Berkeley BioLabs’ mission is to accelerate biotech innovation through a collaborative, high throughput approach to scientific discovery and business development
Berkeley BioLabs enables scientists and biotech entrepreneurs to research and develop their products by providing economical lab facilities, a large biotech community and a host of services to accelerate their success.
Berkeley BioLabs (BBL) is a Biotech lab for both proto companies and individual scientists who want to get to their Proof of Concept quickly.
BBL offers a beautiful lab location with regular community events, scientific and business mentoring, and we have a range of pricing options. Our facilities and equipment are set up to support experiments ranging from molecular and synthetic biology to biochemistry through to organic and materials chemistry focused projects.
Me: Tell me about yourself, the team you worked with to build BBL and why did you build it?
Hanson: I was a former Director of Operations at Apple for Consumer Software for 11 years then I retired in 2008. I’m a citizen scientist and I taught myself with molecular biology.
Me: How did you find the space and funding?
Hanson: Along with Ryan and Ron Shigeta, our aim is to provide a platform for new biotech startups to provide low cost equipment and Education Outreach as well.
With regards to the space,we searched in Oakland, in some industrial places, warehouses
and we found this office complex and the landlord was also interested in investing.
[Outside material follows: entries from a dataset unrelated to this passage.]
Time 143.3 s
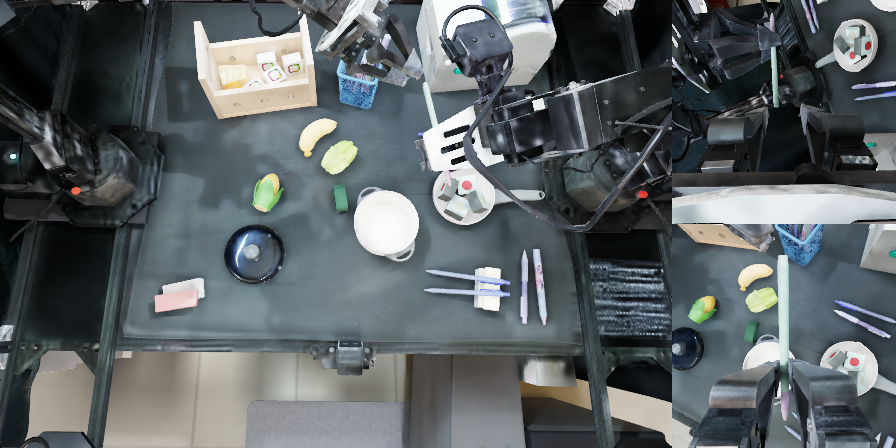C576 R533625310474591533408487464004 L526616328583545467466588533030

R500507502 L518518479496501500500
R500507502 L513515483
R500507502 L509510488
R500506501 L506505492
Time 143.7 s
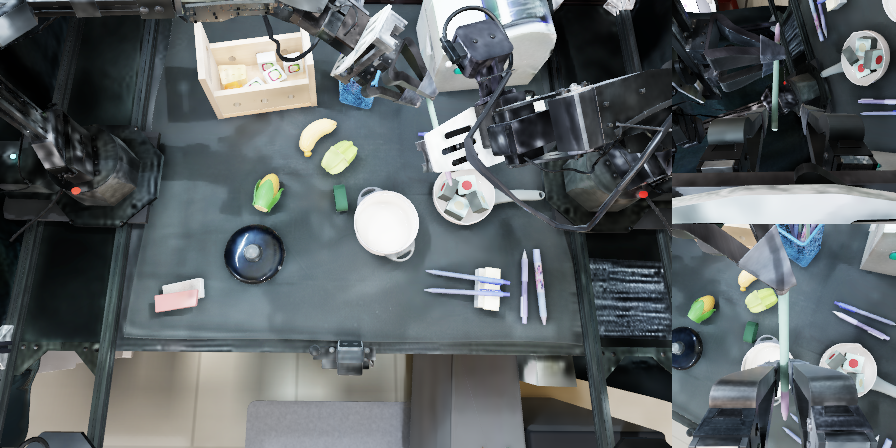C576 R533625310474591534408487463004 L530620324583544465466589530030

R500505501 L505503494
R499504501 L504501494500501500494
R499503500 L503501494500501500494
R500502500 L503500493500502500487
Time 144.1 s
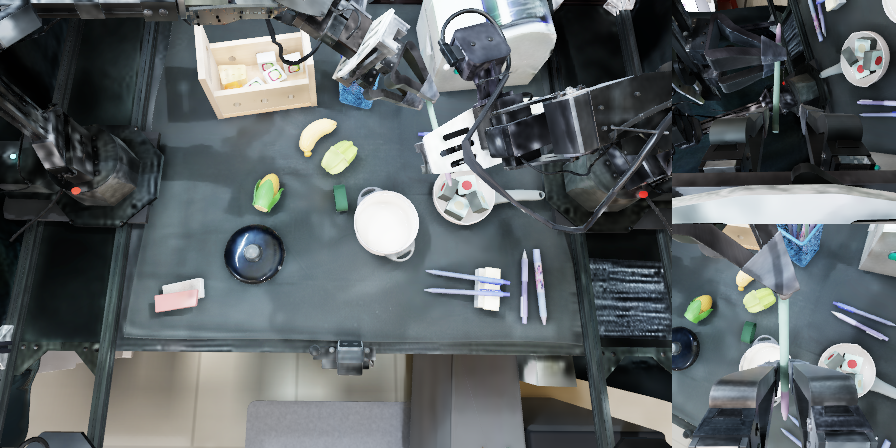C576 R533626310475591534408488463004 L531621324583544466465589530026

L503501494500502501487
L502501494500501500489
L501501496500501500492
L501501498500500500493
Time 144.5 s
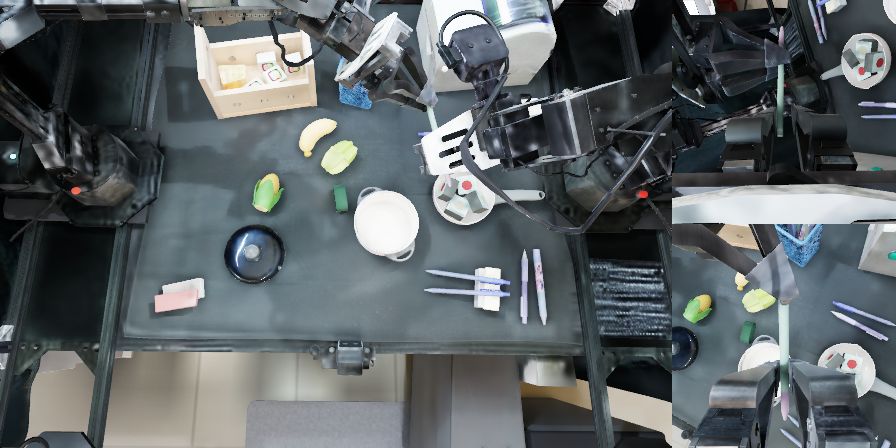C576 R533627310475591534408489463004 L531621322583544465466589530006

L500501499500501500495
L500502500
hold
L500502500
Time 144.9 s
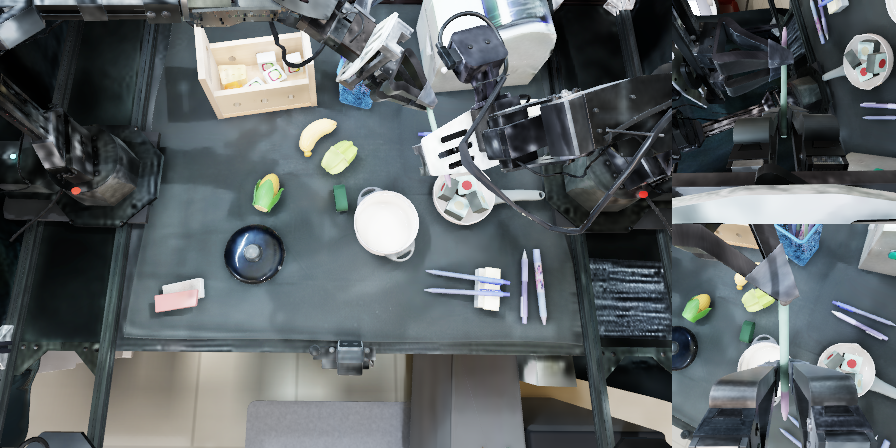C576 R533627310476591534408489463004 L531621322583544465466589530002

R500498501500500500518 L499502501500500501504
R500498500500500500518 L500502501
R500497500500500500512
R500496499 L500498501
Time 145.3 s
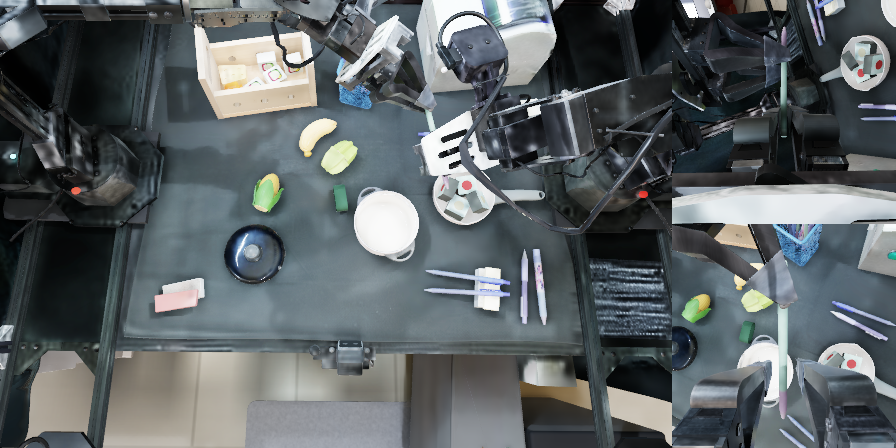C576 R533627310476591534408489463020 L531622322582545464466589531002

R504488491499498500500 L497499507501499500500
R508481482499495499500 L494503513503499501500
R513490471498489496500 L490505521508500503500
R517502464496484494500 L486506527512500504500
Me: Was building the Garage lab, DIYBio & Biocurious community hard? Who is/was part of the community?
Hanson: Not that hard, a lot of people are interested and it only took us 1-2 months before all are settled.
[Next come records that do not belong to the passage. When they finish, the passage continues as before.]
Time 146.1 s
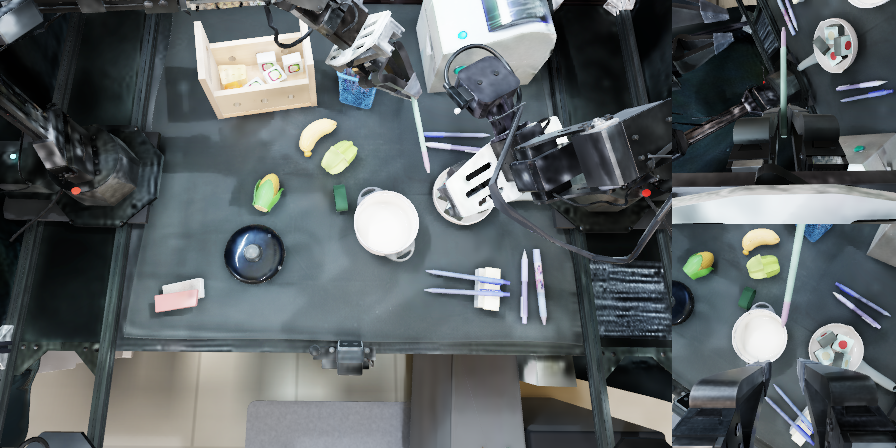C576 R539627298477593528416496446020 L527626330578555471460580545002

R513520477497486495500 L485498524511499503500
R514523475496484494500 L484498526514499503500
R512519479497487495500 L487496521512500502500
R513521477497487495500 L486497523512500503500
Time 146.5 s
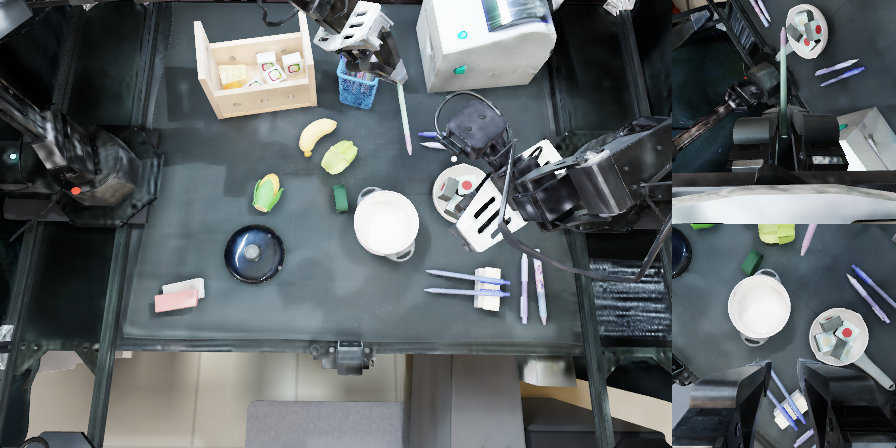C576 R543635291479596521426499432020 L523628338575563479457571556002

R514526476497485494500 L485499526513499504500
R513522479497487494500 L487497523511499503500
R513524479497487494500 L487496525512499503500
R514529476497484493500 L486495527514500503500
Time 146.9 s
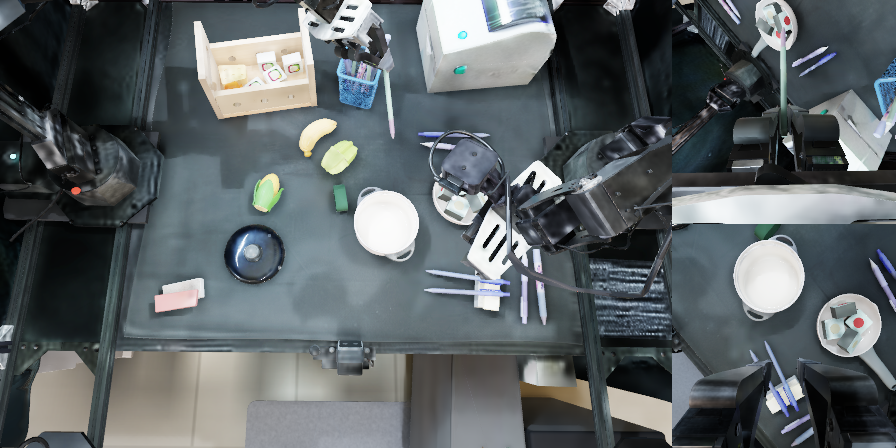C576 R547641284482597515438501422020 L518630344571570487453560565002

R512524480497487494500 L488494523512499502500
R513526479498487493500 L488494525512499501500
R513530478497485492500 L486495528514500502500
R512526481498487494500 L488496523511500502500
Me: What types of equipment did you find you needed and what were the challenges you encountered?
Hanson: Equipment’s for synthetic biology, freezers, synthesizers, SDS page gel machines etc.
Me: What types of projects have you and the Garage lab, DIYBio & Biocurious team worked on?
Hanson: Batteries, wastewater, anobotics, identification, different diseases, synthetic fiber cells,
Me: What do you see as the future for biohacking in the U.S. and globally?
Hanson: It’s growing, more interesting and it’s even a community now. In the last 3 years we had Berkeley Biolab, Counter Culture Lab, BioCurious and Indie.bio. I see it really growing and more people are engaging and there are even biotech labs now in Germany, Italy, Spain, Brazil, Biotech labs Costa Rica, Taiwan and Toronto.